From JPMARTIN@lps.umontreal.ca Mon Jul 29 15:33 PDT 1996
From: JPMARTIN@lps.umontreal.ca
Date: Mon, 29 Jul 1996 18:34:02 -0400 (EDT)
To: sakleinfelder@lbl.gov, i_kipnis@lbl.gov, HFWS2@slac.stanford.edu,
        genat@design.lbl.gov, GXH@slac.stanford.edu,
        lankford@lankford.ps.uci.edu, djn@slac.stanford.edu,
        coupal@slac.stanford.edu, melevi@lbl.gov, sfdow@lbl.gov
Subject: Elefant chip committee report
Content-Type: text
Content-Length: 5135

        Preliminary Design Review of the Elefant Digitizer IC
                            24 July 1996
                                LBNL

 J.F. Genat, I. Kipnis, S. Kleinfelder, J.P. Martin, H. Sadrozinski


                            INTRODUCTION

The BaBar Elefant digitizer integrated circuit is a complex chip with
a high level of integration. The overall architecture of Elefant is
sound and no fundamental problems are foreseen. However, the
complexity of the full-scale chip, and possibility of problems
integrating the many different blocks, should not be underestimated.

                            TECHNICAL QUESTIONS
			    
The committee prepared a list of technical aspects that would require
further study. This list is split into sub sections that correspond
to the various functional blocks of the ASIC

ANALOG RECEIVERS:

   - Perform Monte Carlo simulations to define bandwidth, accounting for
   the input characteristics of the FADC block
   - Optimize gain-bandwidth-power tradeoff.
   - Check linearity at full 3 Volts output.
   - Size of the analog receiver block (Layout) ?
   - ESD protection ?
   
DIGITAL RECEIVERS:

   - Check temperature sensitivity  (time walk)
   - Check power supply sensitivity
   - Test for jitter (after fabrication)
   
TDC:

   - Check temperature and power supply sensitivity
   - Investigate recovery time of the delay locked loop after a sync
   that is changing the phase of the sampling clock
   - Verify that the absence of the clock does not damage the chip
   - Investigate the condition of the TDC in the absence of a clock
   after a RESET
   
DRAM:
 
   - Verify that the DRAM will survive operating at high temperature
   after is has received some radiation damage.
   
COMPLETE CHIP, and "vicinity":

   - The possibility of using at least a complementary CMOS output
   on the 8 output buffer lines should be evaluated in order
   to reduce EMI.
   - If the FPGA is built on a separate board, the possibility of putting
   the Elefant with the FPGA on this board could be studied.
   - On the control gate array, the run time control signals 
   (e.g. "trigger", "clock", etc.) should also be complementary, even
   if the receiving end is single ended.
   - In general, the chip should not show a destructive behaviour or draw
   excessive current under any condition, such as the absence of a clock,
   power on, etc.
   
                             TESTING

The committee perceived the need to rethink the testing of the IC.
The production testing and detailed characterization seems
to be in good hands at U of Montreal, although the team should think
through and plan careful the burn-in and testing sequence.
The functional testing, on the other hand, could be a major time sink
and be critical for the successful development of the IC.
It has to be planned ahead of time, test-boards and set-ups have to be
build and a test program has to be developed. This requires manpower,
resident at LBL, with thourough understanding of the design and the design
tools. Given the fact that part of the present group will leave this project
in the Fall, new team members should be added asap to make them familiar with
the IC project.



                             CONCLUSION

The committee commends the work the group has done so far. They have
been careful in their design methodology and have, with good
engineering sense, been building the Elefant chip block by block. In
particular they have fabricated all the major subparts of the circuit
and characterized them properly. The recommendations of the PDRR+CDR
were also followed, regarding the analog dynamic range (with the
possibility of bi-linear FADC), the trigger bits, the radiation 
hardness tests, the power dissipation. The electronic design options are
also derived from thorough Monte-Carlo simulations at the detector cell
level, giving confidence in the requirements.

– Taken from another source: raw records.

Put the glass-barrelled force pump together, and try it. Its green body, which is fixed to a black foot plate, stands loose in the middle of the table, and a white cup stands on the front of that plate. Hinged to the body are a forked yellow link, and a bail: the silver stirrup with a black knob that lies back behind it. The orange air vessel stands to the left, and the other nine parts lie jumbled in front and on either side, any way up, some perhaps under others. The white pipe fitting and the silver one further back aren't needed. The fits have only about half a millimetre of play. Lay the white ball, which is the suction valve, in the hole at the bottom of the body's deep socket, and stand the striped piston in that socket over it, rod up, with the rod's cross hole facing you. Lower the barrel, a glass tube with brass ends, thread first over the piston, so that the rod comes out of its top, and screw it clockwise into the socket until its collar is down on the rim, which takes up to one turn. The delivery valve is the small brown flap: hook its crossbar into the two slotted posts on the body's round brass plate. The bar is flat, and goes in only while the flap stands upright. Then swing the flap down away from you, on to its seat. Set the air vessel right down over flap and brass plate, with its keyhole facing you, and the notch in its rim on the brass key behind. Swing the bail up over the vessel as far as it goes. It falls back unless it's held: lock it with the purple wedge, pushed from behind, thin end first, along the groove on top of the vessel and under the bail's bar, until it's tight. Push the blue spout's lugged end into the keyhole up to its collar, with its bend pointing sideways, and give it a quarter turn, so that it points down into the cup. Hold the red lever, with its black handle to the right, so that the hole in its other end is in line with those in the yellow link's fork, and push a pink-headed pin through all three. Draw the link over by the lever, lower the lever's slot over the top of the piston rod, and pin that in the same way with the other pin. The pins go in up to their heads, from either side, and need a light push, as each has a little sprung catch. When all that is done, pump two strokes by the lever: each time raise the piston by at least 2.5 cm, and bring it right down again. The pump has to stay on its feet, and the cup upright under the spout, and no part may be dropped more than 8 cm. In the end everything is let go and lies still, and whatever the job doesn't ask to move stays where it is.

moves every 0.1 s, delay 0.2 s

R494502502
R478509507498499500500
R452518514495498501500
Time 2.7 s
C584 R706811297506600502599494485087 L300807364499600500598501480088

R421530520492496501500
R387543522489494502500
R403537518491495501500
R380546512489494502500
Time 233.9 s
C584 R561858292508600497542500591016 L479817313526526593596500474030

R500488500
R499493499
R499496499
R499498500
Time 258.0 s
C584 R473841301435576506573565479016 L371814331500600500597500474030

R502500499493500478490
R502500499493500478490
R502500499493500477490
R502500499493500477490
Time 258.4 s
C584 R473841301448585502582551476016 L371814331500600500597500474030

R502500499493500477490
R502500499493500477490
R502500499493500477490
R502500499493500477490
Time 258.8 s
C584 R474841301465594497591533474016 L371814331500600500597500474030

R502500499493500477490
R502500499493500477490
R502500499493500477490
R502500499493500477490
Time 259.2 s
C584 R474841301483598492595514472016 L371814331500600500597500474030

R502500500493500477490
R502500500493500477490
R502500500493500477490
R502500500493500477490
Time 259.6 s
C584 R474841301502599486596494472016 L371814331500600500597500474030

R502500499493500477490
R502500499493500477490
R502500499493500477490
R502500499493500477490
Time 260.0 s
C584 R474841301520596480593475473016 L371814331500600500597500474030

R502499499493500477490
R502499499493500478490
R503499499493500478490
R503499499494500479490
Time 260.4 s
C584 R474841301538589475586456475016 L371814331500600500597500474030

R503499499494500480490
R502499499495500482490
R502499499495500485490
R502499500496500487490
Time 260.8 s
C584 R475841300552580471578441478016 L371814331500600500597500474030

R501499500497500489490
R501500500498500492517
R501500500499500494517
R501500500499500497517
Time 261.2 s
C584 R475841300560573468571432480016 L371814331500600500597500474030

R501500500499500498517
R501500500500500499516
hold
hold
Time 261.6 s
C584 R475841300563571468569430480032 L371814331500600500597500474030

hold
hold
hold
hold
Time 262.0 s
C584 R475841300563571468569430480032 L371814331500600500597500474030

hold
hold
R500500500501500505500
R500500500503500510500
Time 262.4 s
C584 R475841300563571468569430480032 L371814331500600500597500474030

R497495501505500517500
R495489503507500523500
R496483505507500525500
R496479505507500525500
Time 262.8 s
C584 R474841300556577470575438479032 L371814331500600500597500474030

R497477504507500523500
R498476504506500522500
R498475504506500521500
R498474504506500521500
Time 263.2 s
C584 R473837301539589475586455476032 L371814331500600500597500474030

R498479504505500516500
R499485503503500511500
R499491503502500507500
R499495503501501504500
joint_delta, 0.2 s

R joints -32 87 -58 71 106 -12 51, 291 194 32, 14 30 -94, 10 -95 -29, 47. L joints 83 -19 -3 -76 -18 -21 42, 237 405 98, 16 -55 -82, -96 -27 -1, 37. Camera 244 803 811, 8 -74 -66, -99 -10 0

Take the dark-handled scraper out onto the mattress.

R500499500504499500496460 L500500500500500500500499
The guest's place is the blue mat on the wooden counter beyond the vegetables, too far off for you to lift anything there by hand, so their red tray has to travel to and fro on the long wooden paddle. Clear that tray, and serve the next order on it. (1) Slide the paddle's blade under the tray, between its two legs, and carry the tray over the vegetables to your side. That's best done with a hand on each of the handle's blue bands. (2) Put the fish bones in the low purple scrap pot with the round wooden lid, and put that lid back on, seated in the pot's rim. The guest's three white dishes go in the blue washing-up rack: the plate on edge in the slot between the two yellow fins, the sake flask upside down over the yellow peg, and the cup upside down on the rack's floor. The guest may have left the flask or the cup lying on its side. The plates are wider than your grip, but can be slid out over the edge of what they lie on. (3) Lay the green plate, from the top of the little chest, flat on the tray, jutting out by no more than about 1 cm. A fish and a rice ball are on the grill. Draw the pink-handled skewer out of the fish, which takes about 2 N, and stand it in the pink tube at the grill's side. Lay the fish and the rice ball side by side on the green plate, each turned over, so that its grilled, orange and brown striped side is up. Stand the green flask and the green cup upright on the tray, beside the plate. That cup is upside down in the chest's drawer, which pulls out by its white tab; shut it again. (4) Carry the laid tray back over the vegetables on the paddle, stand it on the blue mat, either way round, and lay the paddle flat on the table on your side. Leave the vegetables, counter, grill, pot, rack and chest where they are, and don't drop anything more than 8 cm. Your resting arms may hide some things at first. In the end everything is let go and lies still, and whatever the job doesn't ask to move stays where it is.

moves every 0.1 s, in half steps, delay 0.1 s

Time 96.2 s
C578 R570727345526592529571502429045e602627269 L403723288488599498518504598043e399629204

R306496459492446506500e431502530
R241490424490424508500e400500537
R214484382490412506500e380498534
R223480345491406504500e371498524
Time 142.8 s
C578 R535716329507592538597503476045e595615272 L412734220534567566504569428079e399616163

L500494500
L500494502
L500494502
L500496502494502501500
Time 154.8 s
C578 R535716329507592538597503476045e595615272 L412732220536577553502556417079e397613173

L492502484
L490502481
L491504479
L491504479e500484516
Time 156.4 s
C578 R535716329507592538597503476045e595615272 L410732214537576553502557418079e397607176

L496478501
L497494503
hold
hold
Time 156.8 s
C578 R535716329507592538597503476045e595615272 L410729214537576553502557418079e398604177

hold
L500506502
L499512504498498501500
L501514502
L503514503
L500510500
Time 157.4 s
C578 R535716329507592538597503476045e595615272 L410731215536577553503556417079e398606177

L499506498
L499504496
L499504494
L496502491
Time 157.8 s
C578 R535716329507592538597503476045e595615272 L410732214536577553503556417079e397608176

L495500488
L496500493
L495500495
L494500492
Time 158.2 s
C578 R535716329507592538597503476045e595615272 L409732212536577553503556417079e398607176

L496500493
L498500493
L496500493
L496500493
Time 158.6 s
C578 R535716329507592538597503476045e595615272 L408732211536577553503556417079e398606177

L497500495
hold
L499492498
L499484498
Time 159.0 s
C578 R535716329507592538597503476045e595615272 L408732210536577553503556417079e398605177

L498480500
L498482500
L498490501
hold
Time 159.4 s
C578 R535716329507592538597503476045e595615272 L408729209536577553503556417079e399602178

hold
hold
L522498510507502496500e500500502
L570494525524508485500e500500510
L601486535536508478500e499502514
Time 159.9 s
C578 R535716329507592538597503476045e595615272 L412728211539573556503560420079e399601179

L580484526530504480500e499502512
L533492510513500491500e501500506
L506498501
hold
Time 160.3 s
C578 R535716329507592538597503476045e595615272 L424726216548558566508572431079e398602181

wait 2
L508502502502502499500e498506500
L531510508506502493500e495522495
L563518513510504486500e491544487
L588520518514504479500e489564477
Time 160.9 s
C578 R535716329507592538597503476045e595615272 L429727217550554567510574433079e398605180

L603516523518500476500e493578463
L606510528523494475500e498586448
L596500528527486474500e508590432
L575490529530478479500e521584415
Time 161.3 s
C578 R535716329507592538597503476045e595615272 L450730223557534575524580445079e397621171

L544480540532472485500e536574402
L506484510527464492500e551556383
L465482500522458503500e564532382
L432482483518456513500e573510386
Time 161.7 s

There was a perception in the committee of a lack of quality
assurance in the verification process. The history of the project has
shown insufficient attention to the details of the verification
process. The committee strongly recommends that a formal design
verification plan be developed up-front and strictly adhered to.
Management of the project must ensure that all of the required
actions have taken place in appropriate detail.

In light of the quality verification process required, the amount of
new  design, simulation and layout still to be performed, the
available manpower, and the many potential issues needed to be solved
when integrating the full-scale prototype, the committee believes
that a September submission date is very aggressive. We strongly
recommend against skipping verification steps in order to meet the
proposed submission date.
We are worried  that in the near future, the work will be carried out
only by people with part time committement to this project.
A realistic schedule should be drawn up which includes all the verification
work before and testing after fabrication, and has as contingency a redesign
and resubmit step. It should be compared to the overall drift chamber schedule.